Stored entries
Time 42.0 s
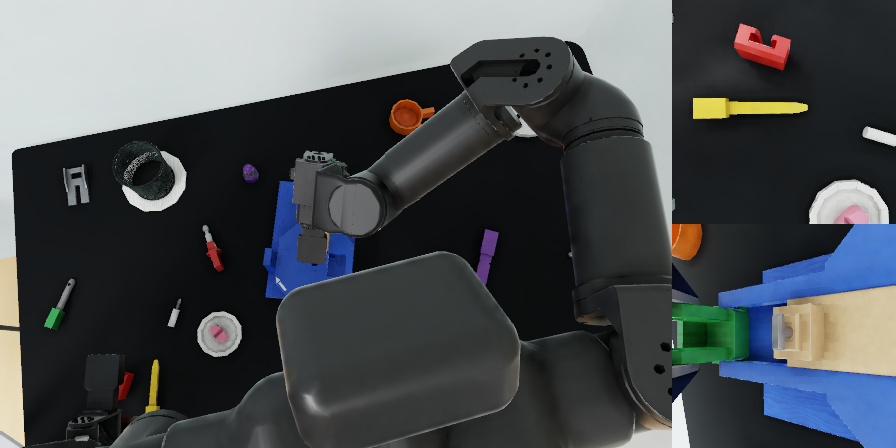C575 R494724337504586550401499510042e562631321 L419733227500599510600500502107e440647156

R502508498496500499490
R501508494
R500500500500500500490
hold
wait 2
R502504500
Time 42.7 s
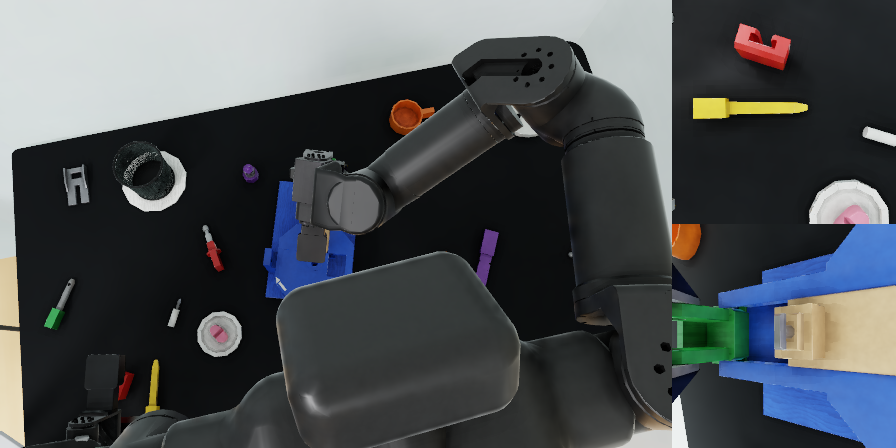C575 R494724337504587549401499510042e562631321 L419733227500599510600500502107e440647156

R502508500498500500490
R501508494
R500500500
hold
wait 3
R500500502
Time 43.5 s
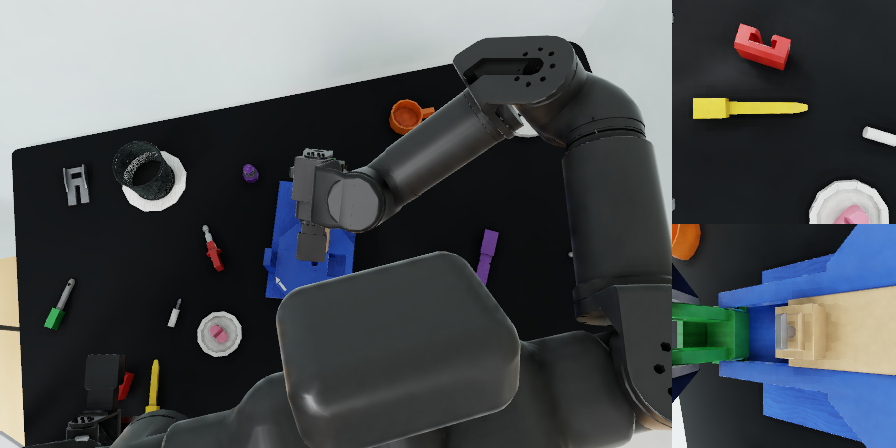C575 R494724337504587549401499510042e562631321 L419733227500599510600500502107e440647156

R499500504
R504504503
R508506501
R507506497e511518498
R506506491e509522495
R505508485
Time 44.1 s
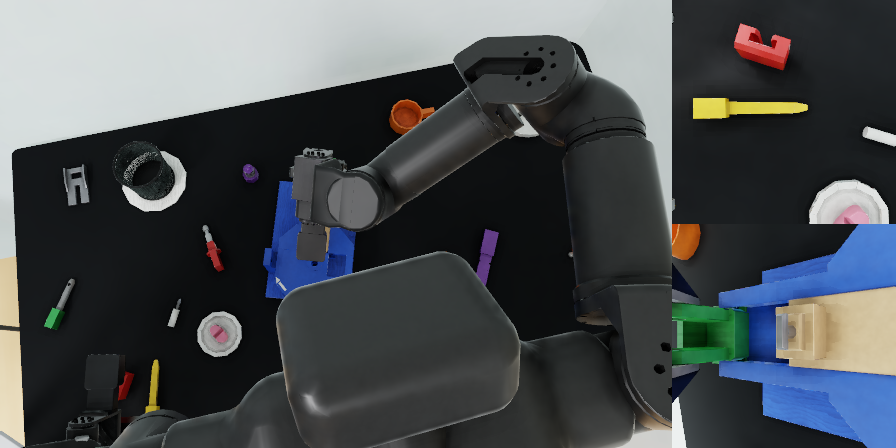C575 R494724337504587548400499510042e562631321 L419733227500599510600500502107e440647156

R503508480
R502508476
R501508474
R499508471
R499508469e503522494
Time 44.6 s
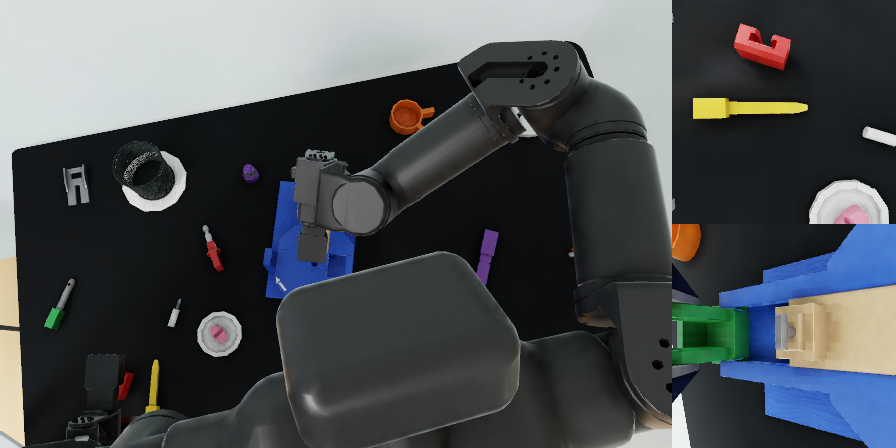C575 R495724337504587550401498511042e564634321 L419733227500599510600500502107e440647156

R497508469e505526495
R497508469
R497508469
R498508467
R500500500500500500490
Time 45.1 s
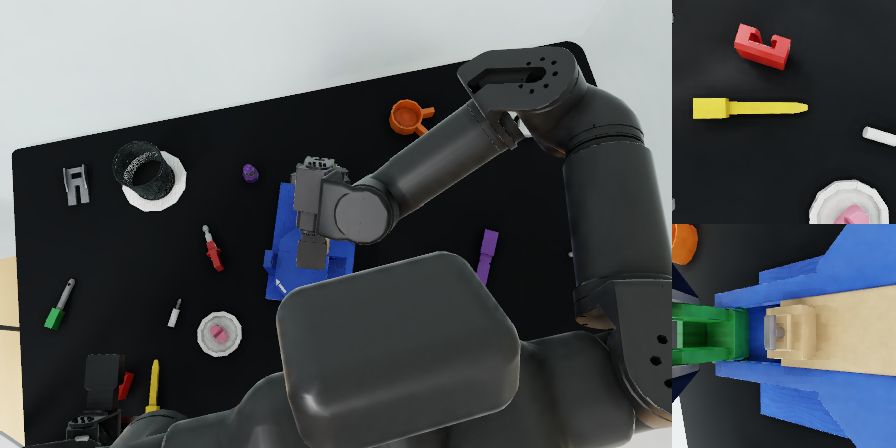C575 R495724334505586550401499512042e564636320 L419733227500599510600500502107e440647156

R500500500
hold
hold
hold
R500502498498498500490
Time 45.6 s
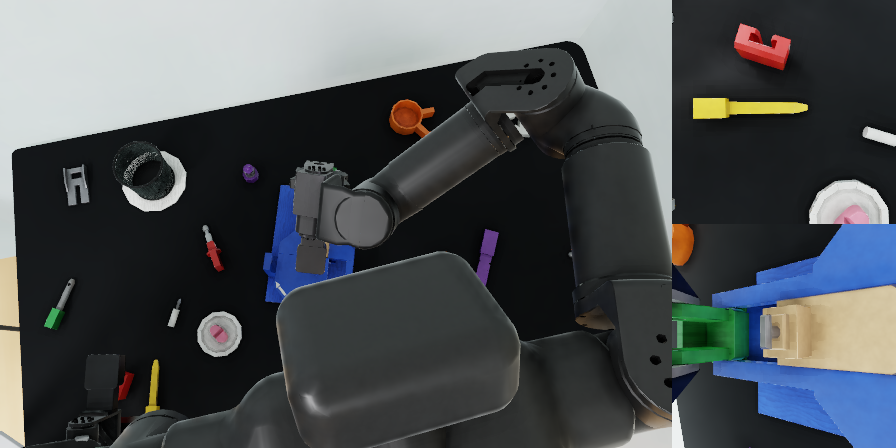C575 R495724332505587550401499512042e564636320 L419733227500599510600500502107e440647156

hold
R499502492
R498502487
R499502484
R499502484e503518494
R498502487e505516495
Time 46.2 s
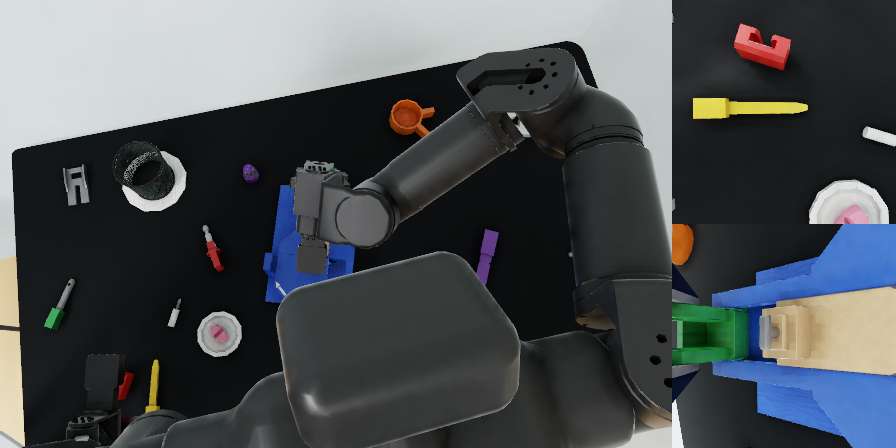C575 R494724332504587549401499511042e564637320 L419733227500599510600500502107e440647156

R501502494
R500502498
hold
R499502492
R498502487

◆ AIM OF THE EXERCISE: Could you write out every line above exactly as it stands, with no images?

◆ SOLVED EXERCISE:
Time 42.0 s
C575 R494724337504586550401499510042e562631321 L419733227500599510600500502107e440647156

R502508498496500499490
R501508494
R500500500500500500490
hold
wait 2
R502504500
Time 42.7 s
C575 R494724337504587549401499510042e562631321 L419733227500599510600500502107e440647156

R502508500498500500490
R501508494
R500500500
hold
wait 3
R500500502
Time 43.5 s
C575 R494724337504587549401499510042e562631321 L419733227500599510600500502107e440647156

R499500504
R504504503
R508506501
R507506497e511518498
R506506491e509522495
R505508485
Time 44.1 s
C575 R494724337504587548400499510042e562631321 L419733227500599510600500502107e440647156

R503508480
R502508476
R501508474
R499508471
R499508469e503522494
Time 44.6 s
C575 R495724337504587550401498511042e564634321 L419733227500599510600500502107e440647156

R497508469e505526495
R497508469
R497508469
R498508467
R500500500500500500490
Time 45.1 s
C575 R495724334505586550401499512042e564636320 L419733227500599510600500502107e440647156

R500500500
hold
hold
hold
R500502498498498500490
Time 45.6 s
C575 R495724332505587550401499512042e564636320 L419733227500599510600500502107e440647156

hold
R499502492
R498502487
R499502484
R499502484e503518494
R498502487e505516495
Time 46.2 s
C575 R494724332504587549401499511042e564637320 L419733227500599510600500502107e440647156

R501502494
R500502498
hold
R499502492
R498502487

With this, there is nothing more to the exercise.